There are many descriptions of the ideal state of mind for being creative. What is it like for you? What supports this ideal state of mind and what are distractions? Are there strategies to enter into this state more easily?

I think the ideal state of mind may be a bit of a romantic notion. One just has to put the time to put the words together, to make sentences, and in some rare occasions, there is a sense of satisfaction with what happens on the page. That being said, for me finding days in a row when I don’t have to take care of anything else is what I imagine as an ideal state for creation.
 
Sometimes you knock on a closed door for too long and another door opens. It always helps to shift gears and start at a different point when facing a wall. Rereading the writers I admire helps. Taking notes and doing writing prompts are other things I may do. Sometimes posing a formal restriction on the writing is a good way to open things up again.

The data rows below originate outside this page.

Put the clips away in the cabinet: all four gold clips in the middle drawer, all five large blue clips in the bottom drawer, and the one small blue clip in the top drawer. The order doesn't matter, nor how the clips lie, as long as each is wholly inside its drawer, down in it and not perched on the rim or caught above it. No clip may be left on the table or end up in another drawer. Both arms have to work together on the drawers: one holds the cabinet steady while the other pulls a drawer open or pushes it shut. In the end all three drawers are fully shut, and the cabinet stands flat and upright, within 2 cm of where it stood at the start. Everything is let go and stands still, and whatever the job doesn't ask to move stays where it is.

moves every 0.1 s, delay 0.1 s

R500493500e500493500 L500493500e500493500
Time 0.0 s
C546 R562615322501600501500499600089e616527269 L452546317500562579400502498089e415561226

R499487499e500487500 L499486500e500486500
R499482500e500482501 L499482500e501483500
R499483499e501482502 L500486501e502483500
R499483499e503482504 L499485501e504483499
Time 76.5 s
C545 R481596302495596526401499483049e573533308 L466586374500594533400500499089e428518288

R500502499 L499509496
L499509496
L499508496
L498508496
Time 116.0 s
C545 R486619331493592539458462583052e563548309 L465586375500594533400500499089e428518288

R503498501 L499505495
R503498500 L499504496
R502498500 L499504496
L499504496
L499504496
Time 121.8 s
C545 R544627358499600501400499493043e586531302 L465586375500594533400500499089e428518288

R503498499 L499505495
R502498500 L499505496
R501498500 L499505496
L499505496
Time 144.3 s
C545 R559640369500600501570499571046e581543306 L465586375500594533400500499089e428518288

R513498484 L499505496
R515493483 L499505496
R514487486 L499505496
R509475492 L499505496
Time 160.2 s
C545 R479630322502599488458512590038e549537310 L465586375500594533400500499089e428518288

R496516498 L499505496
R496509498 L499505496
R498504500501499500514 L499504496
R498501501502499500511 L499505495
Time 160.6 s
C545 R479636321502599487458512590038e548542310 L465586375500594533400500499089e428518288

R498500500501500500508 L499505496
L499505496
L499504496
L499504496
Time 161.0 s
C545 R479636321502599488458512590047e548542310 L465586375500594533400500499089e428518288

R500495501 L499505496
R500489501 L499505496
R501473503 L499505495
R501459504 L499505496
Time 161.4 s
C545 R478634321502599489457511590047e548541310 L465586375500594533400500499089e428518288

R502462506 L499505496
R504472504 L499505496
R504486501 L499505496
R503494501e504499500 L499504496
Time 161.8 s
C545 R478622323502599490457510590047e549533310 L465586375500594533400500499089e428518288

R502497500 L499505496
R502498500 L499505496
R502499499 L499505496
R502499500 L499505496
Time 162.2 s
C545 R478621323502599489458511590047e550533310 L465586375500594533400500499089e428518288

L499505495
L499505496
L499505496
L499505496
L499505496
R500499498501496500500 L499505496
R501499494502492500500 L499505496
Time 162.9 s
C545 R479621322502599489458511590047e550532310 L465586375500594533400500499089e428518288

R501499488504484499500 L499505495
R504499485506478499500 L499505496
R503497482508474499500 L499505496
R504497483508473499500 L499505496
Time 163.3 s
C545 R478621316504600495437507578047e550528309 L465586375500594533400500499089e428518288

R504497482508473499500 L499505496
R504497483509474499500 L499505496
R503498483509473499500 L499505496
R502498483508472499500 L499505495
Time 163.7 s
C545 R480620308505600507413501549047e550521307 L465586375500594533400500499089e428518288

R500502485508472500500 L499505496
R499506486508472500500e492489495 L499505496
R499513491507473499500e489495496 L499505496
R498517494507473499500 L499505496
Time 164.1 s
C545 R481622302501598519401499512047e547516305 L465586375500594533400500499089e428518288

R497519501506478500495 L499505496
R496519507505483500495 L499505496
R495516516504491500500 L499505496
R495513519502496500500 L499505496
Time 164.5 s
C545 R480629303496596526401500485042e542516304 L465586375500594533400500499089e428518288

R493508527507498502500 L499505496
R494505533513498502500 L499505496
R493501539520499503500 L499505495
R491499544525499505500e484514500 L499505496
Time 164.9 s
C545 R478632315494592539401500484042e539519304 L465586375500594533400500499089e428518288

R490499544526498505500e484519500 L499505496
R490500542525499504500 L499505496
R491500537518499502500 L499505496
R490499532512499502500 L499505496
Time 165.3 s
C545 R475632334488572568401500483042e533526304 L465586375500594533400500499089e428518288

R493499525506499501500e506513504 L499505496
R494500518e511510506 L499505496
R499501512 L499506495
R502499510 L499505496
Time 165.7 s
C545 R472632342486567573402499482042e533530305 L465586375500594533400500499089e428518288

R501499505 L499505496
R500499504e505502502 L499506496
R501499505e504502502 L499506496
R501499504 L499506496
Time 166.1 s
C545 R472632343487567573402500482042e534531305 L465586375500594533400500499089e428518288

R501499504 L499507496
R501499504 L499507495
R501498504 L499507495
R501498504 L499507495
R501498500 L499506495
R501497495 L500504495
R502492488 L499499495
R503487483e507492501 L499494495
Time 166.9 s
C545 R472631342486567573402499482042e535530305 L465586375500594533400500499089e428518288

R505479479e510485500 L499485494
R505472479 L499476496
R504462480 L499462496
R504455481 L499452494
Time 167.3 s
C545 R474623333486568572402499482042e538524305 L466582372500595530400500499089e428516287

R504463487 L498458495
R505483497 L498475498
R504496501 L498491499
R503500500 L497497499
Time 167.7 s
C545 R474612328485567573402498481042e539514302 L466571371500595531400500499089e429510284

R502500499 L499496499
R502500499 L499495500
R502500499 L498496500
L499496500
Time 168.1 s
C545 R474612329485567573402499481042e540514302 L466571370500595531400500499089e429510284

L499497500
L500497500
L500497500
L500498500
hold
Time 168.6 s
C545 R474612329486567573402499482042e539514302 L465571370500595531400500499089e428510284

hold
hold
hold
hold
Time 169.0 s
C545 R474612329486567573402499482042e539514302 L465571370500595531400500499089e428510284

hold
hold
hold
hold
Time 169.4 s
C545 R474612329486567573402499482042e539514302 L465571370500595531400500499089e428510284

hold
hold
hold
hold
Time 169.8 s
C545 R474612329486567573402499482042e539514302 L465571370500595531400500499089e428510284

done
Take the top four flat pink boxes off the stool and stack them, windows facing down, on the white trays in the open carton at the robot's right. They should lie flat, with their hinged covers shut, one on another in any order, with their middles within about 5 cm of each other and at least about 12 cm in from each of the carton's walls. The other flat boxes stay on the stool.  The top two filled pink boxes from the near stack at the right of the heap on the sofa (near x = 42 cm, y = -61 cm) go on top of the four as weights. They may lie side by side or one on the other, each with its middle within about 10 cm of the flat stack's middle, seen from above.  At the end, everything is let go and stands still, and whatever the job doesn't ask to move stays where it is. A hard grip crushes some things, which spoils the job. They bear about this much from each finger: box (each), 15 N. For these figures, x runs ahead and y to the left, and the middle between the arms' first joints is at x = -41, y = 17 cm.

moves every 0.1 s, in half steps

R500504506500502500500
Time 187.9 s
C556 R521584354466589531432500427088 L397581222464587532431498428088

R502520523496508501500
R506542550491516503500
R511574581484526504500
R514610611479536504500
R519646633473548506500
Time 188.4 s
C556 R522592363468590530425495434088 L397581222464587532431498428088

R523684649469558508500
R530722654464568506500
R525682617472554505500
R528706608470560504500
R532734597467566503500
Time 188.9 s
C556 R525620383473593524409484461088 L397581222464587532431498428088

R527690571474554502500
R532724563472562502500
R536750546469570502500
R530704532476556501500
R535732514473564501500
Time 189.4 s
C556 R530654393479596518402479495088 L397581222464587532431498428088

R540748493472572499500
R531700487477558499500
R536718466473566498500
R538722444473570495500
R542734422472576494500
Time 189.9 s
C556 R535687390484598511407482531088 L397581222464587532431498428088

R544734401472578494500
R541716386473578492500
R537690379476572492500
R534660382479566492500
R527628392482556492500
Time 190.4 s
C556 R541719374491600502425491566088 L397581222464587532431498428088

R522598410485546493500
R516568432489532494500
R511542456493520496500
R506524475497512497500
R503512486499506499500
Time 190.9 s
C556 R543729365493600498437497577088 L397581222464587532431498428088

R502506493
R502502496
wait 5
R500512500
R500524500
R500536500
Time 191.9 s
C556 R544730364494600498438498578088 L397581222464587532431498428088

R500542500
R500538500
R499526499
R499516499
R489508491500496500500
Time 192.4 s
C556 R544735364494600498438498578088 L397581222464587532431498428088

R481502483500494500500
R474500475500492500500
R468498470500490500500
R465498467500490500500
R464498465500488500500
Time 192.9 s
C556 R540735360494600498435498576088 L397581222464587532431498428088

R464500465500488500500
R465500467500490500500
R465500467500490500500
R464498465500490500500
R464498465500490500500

Words can heal, but they can also hurt. Do you personally have experiences with either or both of these? Where do you personally see the biggest need and potential for literature and poetry as a tool for healing?

There can certainly be a therapeutic effect to trying to create something out of the suffering.  In a sort of translation process, trying to externalize and fictionalize things that are inside you – that sometimes you don’t even know are inside you – a sense of healing can happen. But I don’t find this to be the biggest function of the literature for me.

There is a fine line between cultural exchange and appropriation. What are your thoughts on the limits of copying, using cultural signs and symbols and the cultural/social/gender specificity of art?

I am not in favour of any limitations in generating art, but at the same time I find it problematic when a writer tries to monetize on a painful experience of a minority he has nothing to do with or through exotifying the pain of others. I believe in no external limits but the artist should use some common sense and human decency.

Literature works with sense impressions in a different way than the other arts. How do you use them in your writing? From your experience, what are some of the most inspiring overlaps between different senses - and what do they tell us about the way our senses work?

I think literature offers a unique opportunity to engage different senses compared to other arts. Senses like smell and taste can be rendered in writing in a way that is not possible in other art forms.

For me, the most interesting overlaps happen through the juxtaposition of sounds in a sentence and the imagistic or sensory details. I have an interest in developing mood through engaging more senses, and that is an effort to engage the reader in a way that I see and experience things.

Art can be a purpose in its own right, but it can also directly feed back into everyday life, take on a social and political role and lead to more engagement. Can you describe your approach to art and being an artist?

From my experience, art that tries to directly address social and political issues usually fails, especially given we’re living in a capitalist society where any work can be easily turned into a commodity. I think through a more indirect process art can still play a role that is somewhat more complex. Through a personal angle, a universal truth can be excavated.

What can literature or poetry express about life and death which other forms of art may not?

I think what ditinguishes literature from other media is its ability to capture the human conciousness and the way our thinking process works.